Environment Magazine

Logbook of Australia’s Ancient Megafauna

Posted on the 19 November 2019 by Bradshaw @conservbytes

Logbook of Australia’s ancient megafauna

Australia is home to some of the most unique species worldwide, including egg-laying mammals, tree-climbing, desert-bouncing and and burrow-digging marsupials, and huge flightless birds. While these animals are fascinating, the creatures that used to roam Australia’s landscape thousands of years ago were even more remarkable — these included wombat-like beasts as big as rhinos, birds more than two metres tall, lizards more than seven metres long, and a marsupial lion as big as a leopard.
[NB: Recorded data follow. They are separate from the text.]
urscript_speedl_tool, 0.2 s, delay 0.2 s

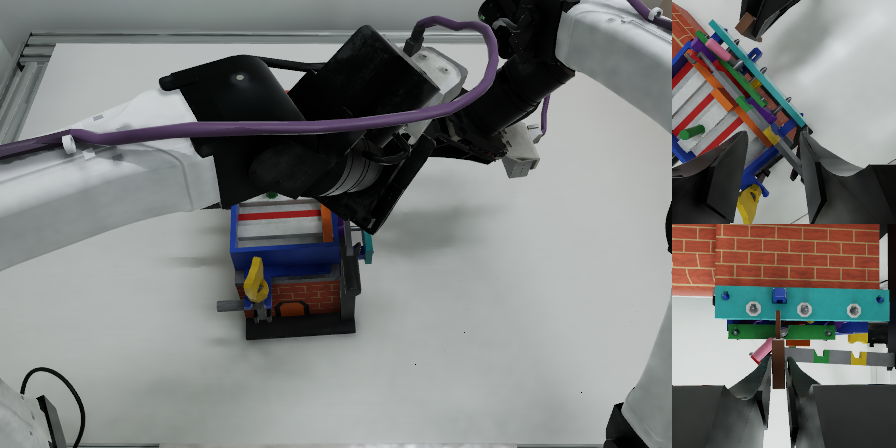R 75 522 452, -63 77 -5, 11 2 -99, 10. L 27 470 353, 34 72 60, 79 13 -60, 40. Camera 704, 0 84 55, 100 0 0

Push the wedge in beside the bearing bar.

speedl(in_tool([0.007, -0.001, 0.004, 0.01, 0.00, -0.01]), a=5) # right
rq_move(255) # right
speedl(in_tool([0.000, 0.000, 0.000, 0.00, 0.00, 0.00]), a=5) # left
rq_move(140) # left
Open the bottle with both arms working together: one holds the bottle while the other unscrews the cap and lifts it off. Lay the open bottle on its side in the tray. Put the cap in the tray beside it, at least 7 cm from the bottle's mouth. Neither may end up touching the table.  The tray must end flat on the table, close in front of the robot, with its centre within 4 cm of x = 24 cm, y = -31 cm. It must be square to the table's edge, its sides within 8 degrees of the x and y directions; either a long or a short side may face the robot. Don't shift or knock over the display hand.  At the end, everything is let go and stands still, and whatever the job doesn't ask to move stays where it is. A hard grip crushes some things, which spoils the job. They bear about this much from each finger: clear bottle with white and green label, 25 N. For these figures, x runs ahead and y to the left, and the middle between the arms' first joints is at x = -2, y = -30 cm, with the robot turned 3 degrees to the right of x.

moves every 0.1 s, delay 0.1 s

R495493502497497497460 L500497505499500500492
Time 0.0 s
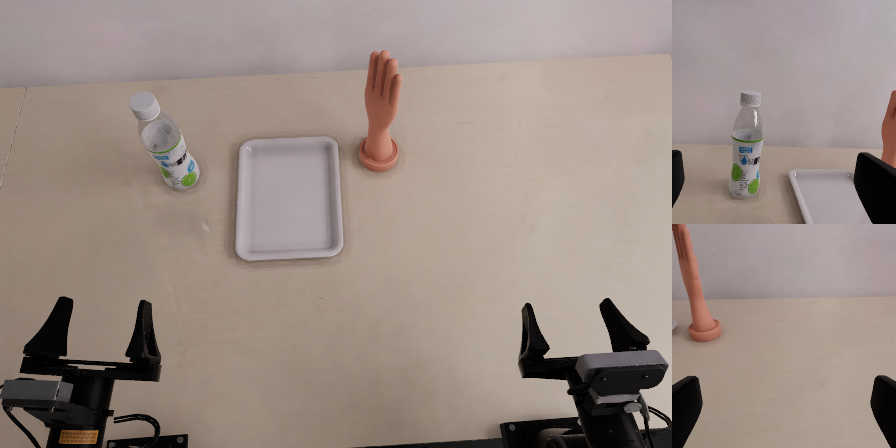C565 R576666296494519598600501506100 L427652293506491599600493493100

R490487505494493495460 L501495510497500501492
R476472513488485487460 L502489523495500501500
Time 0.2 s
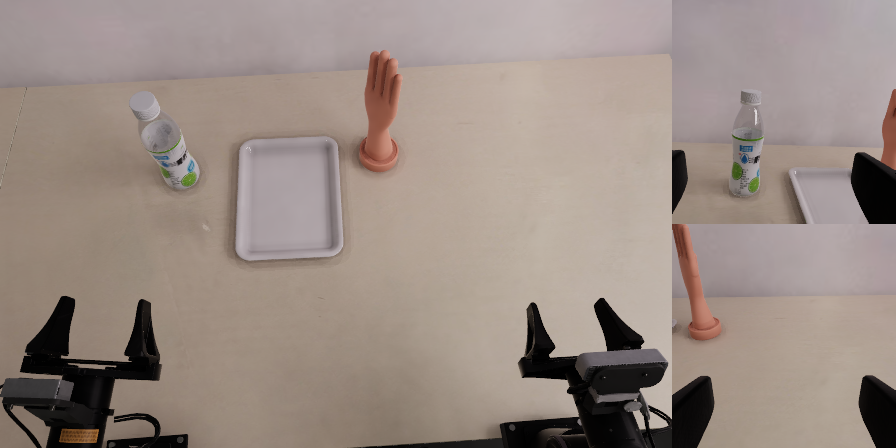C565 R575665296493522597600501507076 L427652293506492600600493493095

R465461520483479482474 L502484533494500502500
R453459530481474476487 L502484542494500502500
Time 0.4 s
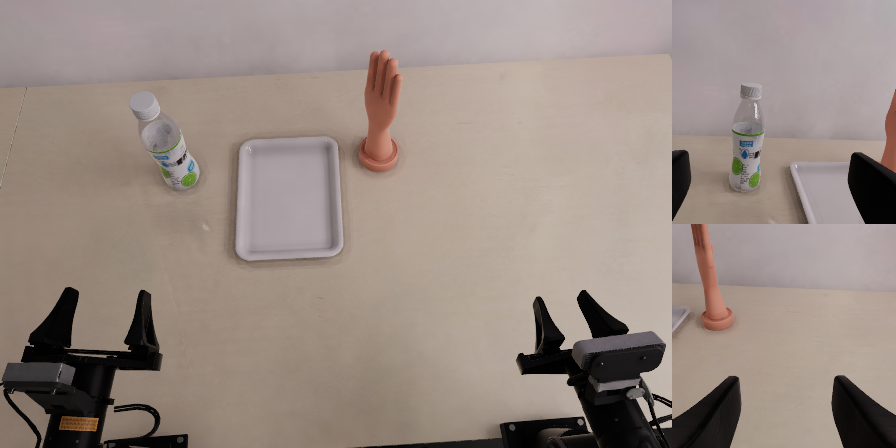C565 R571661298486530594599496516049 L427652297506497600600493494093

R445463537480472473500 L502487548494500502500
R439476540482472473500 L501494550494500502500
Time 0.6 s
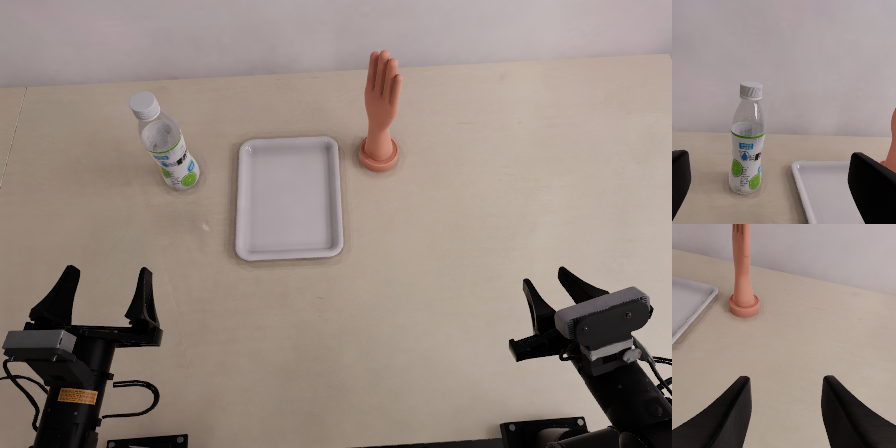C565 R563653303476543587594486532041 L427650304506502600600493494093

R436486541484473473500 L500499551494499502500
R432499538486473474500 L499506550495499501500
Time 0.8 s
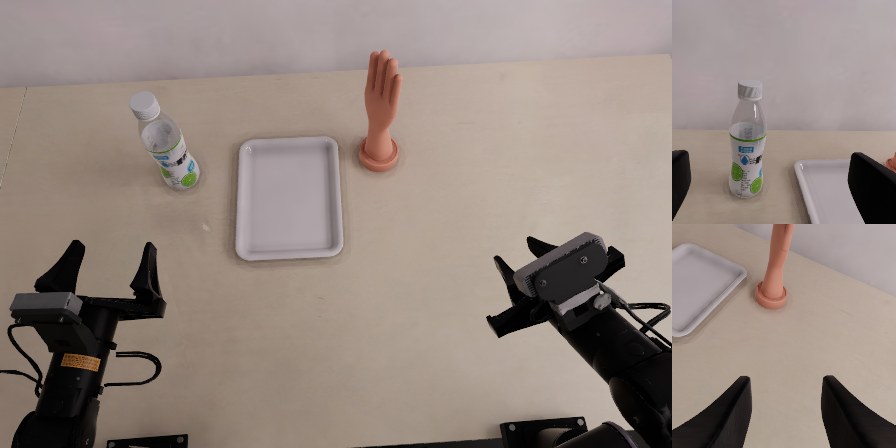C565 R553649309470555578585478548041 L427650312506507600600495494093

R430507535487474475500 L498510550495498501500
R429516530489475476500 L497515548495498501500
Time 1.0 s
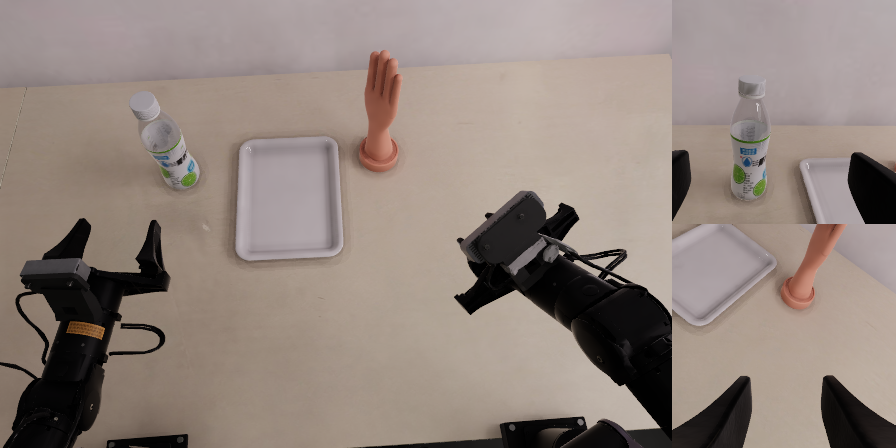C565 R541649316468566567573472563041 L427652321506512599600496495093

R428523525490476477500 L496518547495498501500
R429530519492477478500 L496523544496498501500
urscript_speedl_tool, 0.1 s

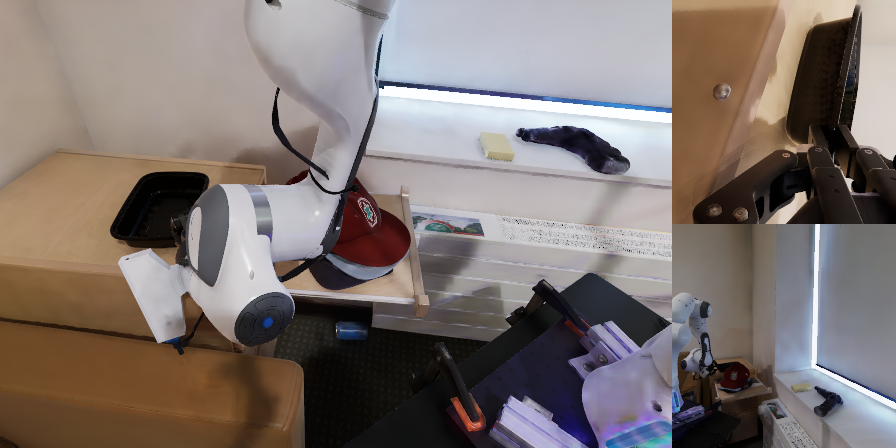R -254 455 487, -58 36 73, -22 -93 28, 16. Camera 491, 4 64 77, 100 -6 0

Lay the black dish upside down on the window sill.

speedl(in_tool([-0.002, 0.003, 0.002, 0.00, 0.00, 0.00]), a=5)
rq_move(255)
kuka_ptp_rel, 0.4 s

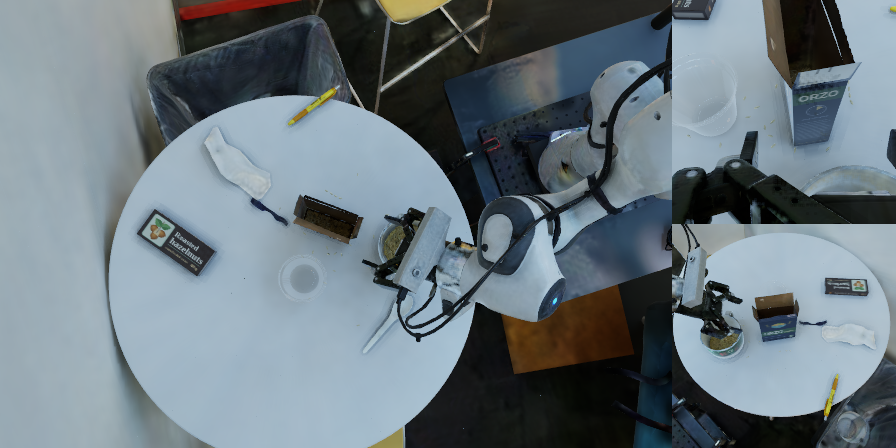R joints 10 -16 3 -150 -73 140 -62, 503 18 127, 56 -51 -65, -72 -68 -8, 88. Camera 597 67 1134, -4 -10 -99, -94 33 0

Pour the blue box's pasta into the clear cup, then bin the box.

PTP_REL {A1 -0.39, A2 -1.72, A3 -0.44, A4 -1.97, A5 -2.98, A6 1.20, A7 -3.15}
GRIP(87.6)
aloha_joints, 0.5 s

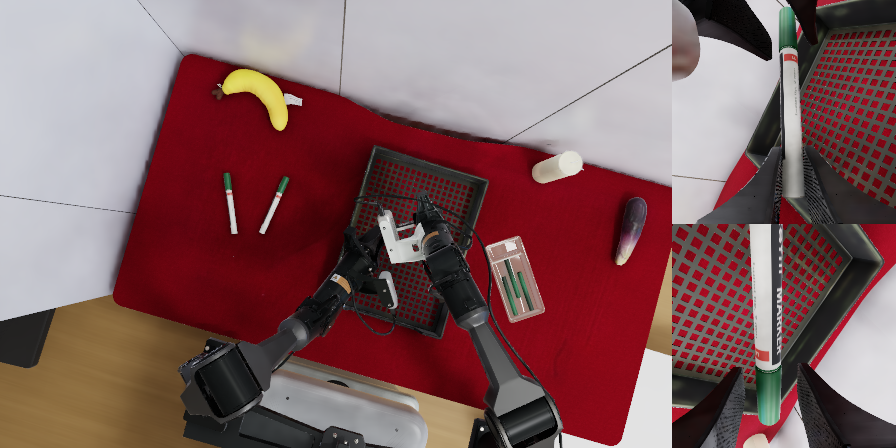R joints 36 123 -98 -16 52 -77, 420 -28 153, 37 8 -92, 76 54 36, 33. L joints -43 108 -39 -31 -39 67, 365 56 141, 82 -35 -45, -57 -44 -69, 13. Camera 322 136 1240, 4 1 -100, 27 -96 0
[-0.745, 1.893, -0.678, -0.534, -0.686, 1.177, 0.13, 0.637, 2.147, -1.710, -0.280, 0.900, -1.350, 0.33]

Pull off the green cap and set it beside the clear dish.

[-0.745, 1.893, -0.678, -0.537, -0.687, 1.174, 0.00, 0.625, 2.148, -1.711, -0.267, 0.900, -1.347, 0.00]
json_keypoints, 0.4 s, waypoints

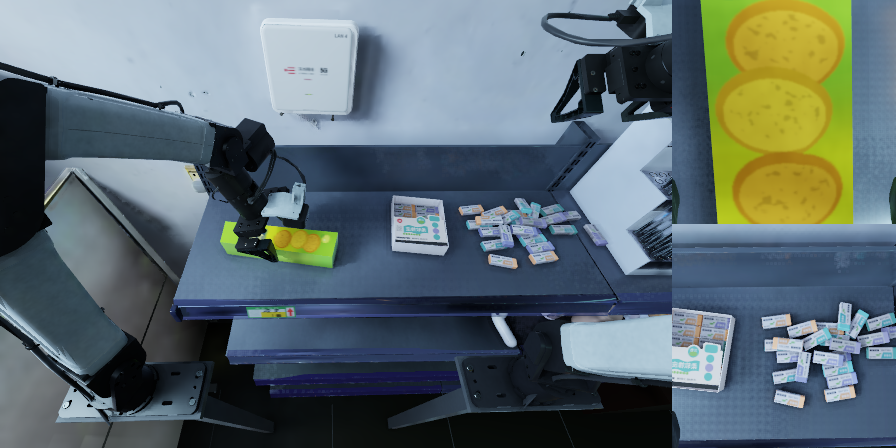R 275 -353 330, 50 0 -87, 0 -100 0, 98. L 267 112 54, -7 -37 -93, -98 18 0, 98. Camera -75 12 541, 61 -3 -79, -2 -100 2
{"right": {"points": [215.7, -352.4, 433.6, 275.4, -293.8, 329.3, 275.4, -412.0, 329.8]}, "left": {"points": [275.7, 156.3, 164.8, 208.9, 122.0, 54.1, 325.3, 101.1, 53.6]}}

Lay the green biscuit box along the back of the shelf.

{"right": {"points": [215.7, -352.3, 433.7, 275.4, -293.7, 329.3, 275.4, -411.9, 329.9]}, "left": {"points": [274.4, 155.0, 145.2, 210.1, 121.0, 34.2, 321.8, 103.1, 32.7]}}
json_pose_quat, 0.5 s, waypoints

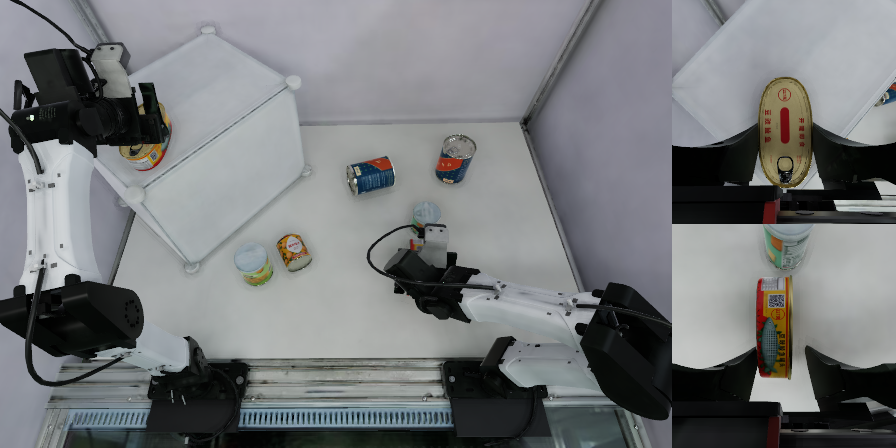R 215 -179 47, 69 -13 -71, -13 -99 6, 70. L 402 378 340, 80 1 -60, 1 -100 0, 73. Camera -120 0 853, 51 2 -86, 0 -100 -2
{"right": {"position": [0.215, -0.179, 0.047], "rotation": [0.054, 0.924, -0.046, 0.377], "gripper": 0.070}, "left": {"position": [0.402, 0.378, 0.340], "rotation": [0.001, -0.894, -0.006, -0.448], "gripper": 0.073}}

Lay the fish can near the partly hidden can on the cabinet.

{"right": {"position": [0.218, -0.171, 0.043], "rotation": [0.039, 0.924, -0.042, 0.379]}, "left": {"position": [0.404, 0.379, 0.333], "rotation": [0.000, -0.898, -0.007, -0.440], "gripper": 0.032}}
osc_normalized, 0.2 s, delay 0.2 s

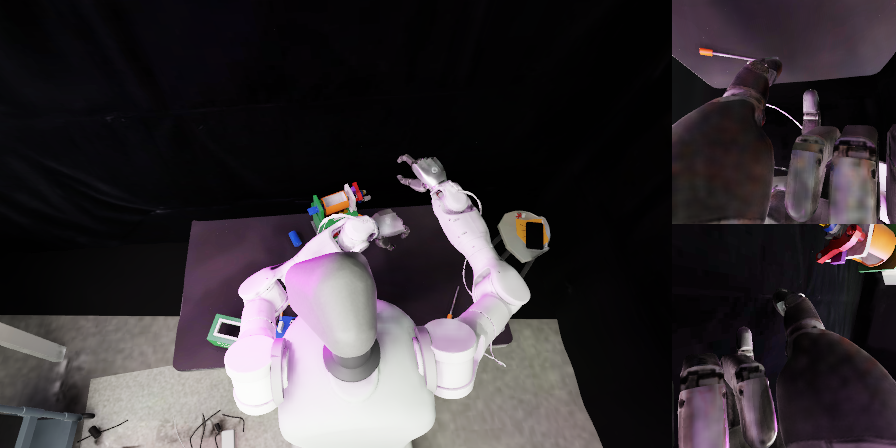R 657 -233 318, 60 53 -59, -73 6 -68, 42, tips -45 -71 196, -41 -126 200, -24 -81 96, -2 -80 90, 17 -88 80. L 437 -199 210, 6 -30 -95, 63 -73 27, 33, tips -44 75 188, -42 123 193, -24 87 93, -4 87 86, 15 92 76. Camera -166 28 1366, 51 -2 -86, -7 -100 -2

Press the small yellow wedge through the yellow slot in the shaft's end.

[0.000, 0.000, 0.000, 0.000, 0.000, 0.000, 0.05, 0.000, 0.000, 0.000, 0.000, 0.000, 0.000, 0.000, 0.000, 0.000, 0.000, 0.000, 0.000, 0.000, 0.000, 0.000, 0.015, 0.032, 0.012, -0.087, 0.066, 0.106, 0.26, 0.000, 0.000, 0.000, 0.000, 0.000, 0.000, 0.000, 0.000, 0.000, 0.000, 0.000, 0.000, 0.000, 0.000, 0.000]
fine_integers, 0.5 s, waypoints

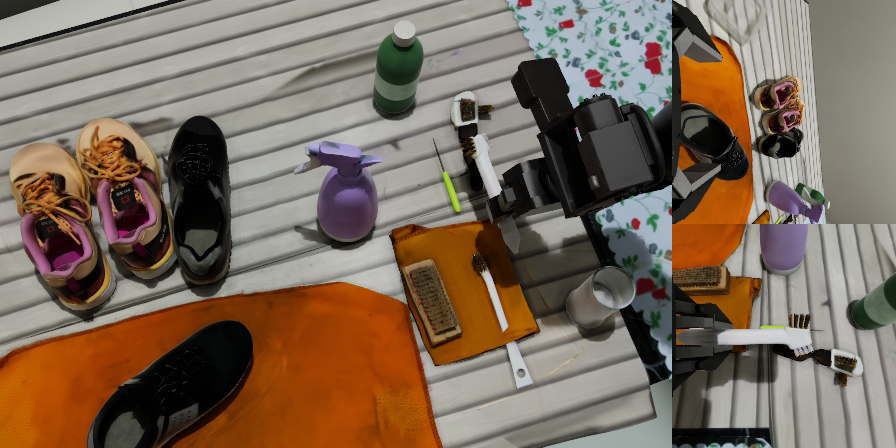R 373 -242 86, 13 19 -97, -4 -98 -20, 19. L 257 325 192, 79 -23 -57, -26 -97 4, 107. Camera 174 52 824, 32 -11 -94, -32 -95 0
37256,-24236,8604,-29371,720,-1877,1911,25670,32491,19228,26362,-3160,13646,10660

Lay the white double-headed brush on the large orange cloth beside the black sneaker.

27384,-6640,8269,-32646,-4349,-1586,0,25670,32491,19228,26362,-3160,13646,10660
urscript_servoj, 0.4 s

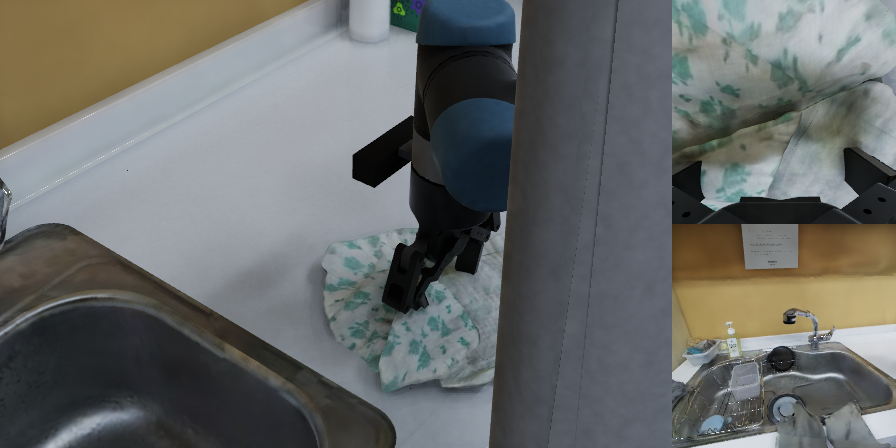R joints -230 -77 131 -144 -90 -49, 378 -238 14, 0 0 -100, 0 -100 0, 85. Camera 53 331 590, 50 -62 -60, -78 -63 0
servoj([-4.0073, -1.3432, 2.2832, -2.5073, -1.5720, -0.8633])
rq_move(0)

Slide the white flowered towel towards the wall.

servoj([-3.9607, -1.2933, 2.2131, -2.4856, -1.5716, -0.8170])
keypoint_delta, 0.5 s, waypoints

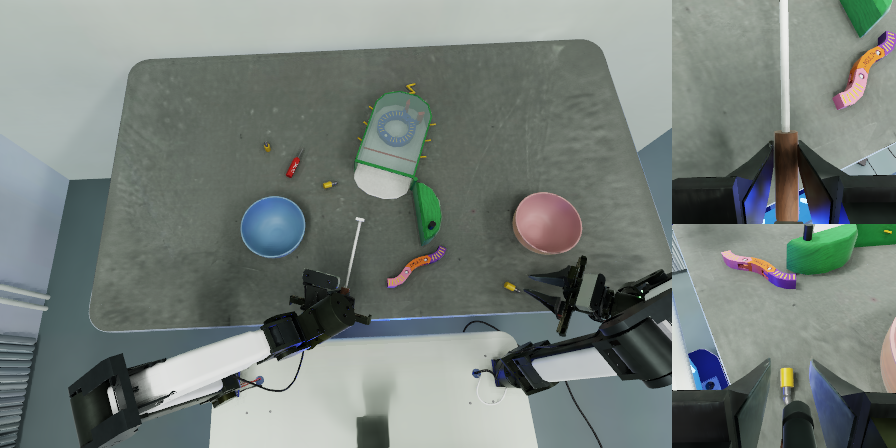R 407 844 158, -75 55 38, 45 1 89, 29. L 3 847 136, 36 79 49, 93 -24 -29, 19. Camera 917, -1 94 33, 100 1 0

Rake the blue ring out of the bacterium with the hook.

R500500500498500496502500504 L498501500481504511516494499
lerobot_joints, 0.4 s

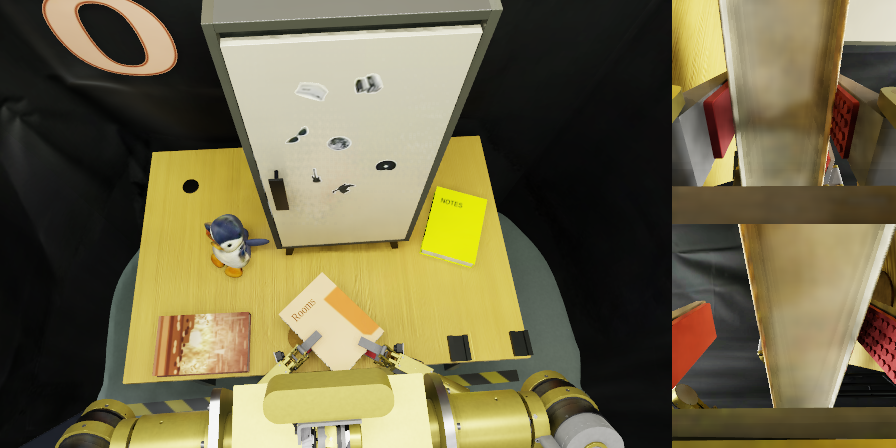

Just how and why these animals went extinct has been challenging scientists for decades. But examining dated fossil records is one of the primary ways we can look into the past. The ever-increasing number of fossils and the advances in dating techniques have produced a wealth of material we can use to reconstruct the long-lost past.

Logbook of Australia’s ancient megafauna
Even with these data, it has been a struggle to gather enough fossils for large-scale analyses because reports of these records are usually scattered across the scientific literature, with no standardised quality control to make them comparable to each other. Designing a way to standardise these records is therefore important to avoid misleading conclusions.

The FosSahul database was first established in 2016 to try to alleviate these problems — it gathered all the fossil specimens for large animals (excluding humans) from the Late Quaternary (up to ~ 1 million years before present) across the region known as ‘Sahul’, the combined super-continent that included New Guinea and Australia when sea levels were much lower than they are today.

While FosSahul was an important step, the database needed to be updated. First, the quality rating of the fossil dates in the original version was a little subjective and lacked transparency in some cases. This is because the database did not capture enough detail to be able to reproduce all the steps leading to a particular quality rating. Second, given that new fossils are discovered regularly, updates are necessary to include the latest research.

Logbook of Australia’s ancient megafauna
In our recent paper, we present FosSahul 2.0 — an extended and updated version of the original FosSahul database. The new database now contains 11,871 dated fossil records from 354 species and 605 palaeontological deposits. To reduce subjectivity in the rating and to increase the transparency of the method, this dataset now includes a new algorithm that does the quality rating automatically.

There are several advantages of having an open-access database with a clear quality-rating method. The data are of course accessible to anyone; given the amount of time, money, and effort that goes into excavating and dating a fossil, maximising its use and accessibility to as many people as possible is essential.

Depending on the material, there are also lots of different dating methods to estimate the age of a fossil. This can pose a problem when comparing records from different species, sites and time periods. The quality-control mechanism we explain in the paper gives each record in the database a rating: from ‘A*’ (highly reliable), to ‘C’ (unreliable), including a reason for the rating. Depending on the specific needs of the user, people can decide themselves how strict they want to be in terms of date reliability.

Logbook of Australia’s ancient megafauna
Overall, databases like FosSahul 2.0 that collate data into a coherent, quality-controlled framework opens new avenues for palaeontological analyses that can shed light on the major ecological changes that occurred in ancient Australia.